Refuah Health Center Suffers Cybersecurity Incident, 260K Impacted

May 12, 2022 - New York-based Refuah Health Center began notifying 260,740 individuals of a cybersecurity incident that occurred between May 31 and June 1, 2021.

Refuah Health Center discovered unauthorized access and said it immediately launched an investigation. The health center said its investigation concluded on March 2, 2022, but did not explain the year-long gap between discovery and notification.

The impacted information potentially included names, Social Security numbers, medical record numbers, driver’s license numbers, state identification numbers, birth dates, credit and debit card information, financial account information, Medicare/Medicaid numbers, patient account numbers, diagnosis information, and health insurance policy numbers.

“Please accept our apologies that this incident occurred. We are committed to maintaining the privacy of personal and protected health information in our possession and have taken many precautions to safeguard it,” the April 29 notice stated.

“We continually evaluate and modify our practices and internal controls to enhance the security and privacy of personal and protected health information. Since this incident, we have installed a new firewall and conducted a vulnerability assessment.”

Omnicell Suffers Ransomware Attack

Omnicell, a company that manufactures automated systems for medication management, recently suffered a ransomware attack, according to a US Securities and Exchange Commission (SEC) document.

The SEC document said that Omnicell discovered ransomware within its internal systems on May 4, 2022. The ransomware attack impacted some of Omnicell’s products and services, and the document said that Omnicell immediately implemented its business continuity plans.

 “The Company is in the early stages of its investigation and assessment of the security event and cannot determine, at this time, the extent of the impact from such event on our business, results of operations or financial condition or whether such impact will have a material adverse effect,” the document stated.

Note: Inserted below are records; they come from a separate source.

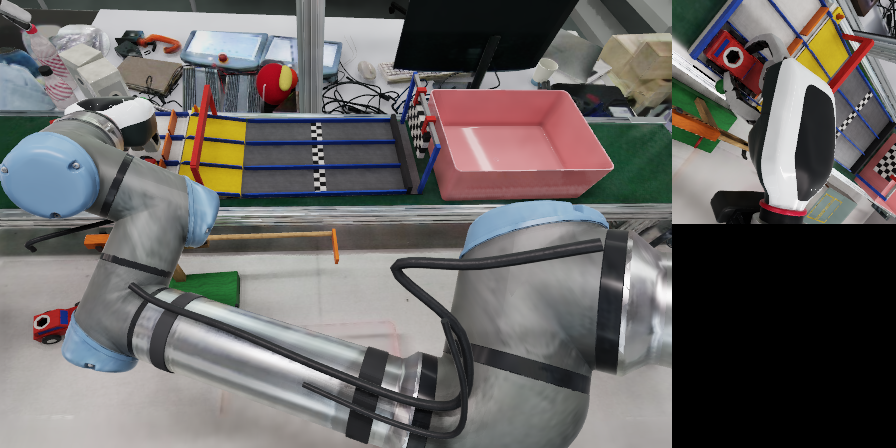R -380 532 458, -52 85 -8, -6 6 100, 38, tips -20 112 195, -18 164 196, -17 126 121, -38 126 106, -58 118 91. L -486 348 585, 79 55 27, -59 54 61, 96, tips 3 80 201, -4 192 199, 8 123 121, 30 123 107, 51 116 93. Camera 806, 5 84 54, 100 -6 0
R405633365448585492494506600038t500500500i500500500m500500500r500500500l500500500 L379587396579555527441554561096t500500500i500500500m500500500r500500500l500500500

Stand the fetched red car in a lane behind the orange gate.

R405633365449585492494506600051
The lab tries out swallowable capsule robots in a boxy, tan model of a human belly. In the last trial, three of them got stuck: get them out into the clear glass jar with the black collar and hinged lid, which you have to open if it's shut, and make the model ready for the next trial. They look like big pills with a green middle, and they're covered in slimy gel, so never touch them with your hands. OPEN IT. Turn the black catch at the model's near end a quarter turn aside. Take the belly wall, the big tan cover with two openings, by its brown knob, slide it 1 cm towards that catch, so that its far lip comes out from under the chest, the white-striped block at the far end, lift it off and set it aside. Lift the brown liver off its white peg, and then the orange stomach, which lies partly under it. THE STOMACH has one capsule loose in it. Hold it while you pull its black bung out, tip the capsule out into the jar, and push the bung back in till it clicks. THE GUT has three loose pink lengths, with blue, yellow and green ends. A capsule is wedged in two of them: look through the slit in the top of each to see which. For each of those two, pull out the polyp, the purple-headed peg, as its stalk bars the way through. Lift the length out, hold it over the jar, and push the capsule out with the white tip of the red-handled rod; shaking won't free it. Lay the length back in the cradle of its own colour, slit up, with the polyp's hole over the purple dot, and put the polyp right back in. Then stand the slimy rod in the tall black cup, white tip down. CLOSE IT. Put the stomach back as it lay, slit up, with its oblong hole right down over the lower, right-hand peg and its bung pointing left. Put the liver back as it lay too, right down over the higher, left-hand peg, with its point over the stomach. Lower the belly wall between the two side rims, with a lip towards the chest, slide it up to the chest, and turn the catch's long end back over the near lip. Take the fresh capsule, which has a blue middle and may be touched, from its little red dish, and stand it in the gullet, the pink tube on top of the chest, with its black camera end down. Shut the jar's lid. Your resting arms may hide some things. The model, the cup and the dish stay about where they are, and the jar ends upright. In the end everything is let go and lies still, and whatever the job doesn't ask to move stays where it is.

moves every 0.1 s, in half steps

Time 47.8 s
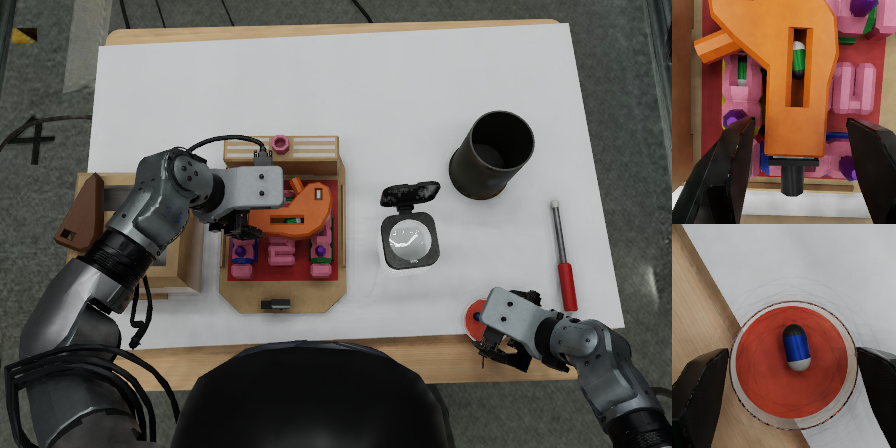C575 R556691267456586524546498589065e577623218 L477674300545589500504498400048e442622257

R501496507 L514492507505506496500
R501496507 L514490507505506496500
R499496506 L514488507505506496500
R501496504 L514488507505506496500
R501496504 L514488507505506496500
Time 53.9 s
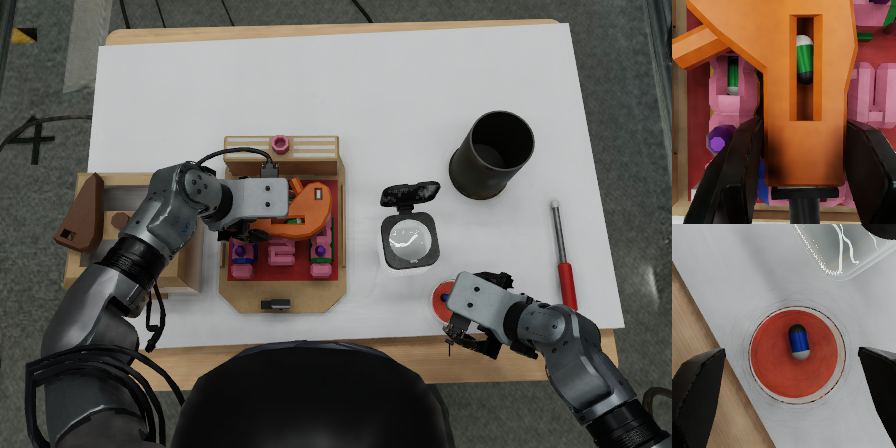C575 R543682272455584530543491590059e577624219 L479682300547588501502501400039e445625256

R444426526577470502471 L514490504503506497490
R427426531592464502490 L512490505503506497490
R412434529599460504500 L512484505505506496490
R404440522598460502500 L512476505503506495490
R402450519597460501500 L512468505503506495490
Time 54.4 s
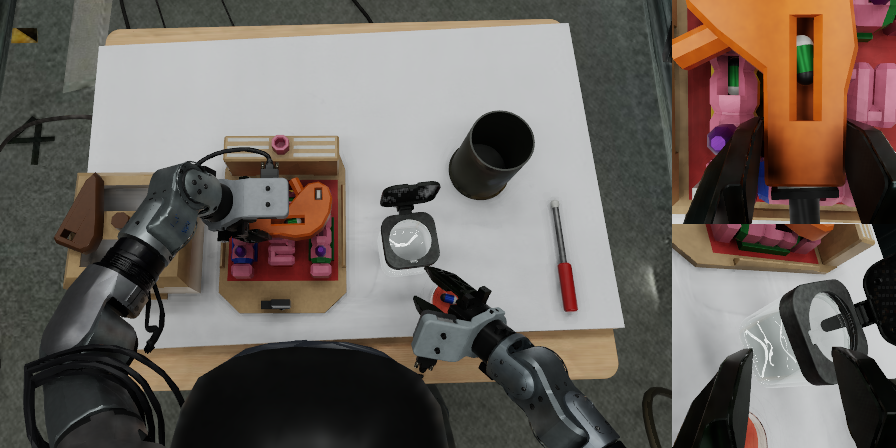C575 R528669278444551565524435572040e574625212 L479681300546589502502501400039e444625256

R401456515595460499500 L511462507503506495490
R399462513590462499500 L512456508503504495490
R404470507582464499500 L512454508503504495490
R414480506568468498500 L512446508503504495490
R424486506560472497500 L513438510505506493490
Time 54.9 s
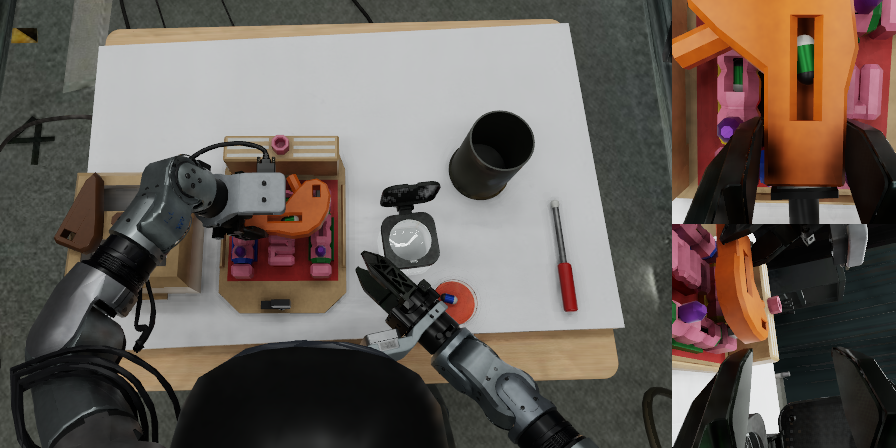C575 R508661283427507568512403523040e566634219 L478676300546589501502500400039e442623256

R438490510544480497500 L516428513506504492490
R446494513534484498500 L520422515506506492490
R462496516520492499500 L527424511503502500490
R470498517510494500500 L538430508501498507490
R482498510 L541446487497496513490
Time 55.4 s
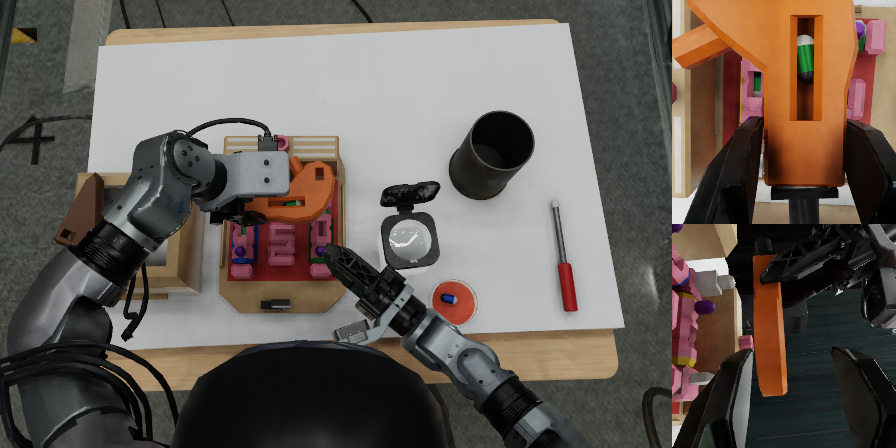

Vail Health Services Breach Impacts 17K

Vail Health Services disclosed a security incident that impacted up to 17,039 individuals and exposed some COVID-19 test results. The nonprofit Colorado health system said that it determined that a third party potentially viewed protected health information on February 11, 2022.

The unauthorized party “gained access to a restricted location in Vail Health’s computer network that had a small number of files, a subset of which contained results for COVID-19 testing performed at various Vail Health locations,” the notice stated.

Vail Health said it did not believe that the third party had copied or downloaded any files at the time of notification.

The files contained COVID-19 test results, names, birth dates, contact information, and internal reference numbers used to track individuals’ interactions with the health system.

“Vail Health hired third-party experts to help us investigate the extent of the incident, and we are further securing our systems to protect your information. We are also providing notice separately to individuals whose information was contained in the files,” the notice stated.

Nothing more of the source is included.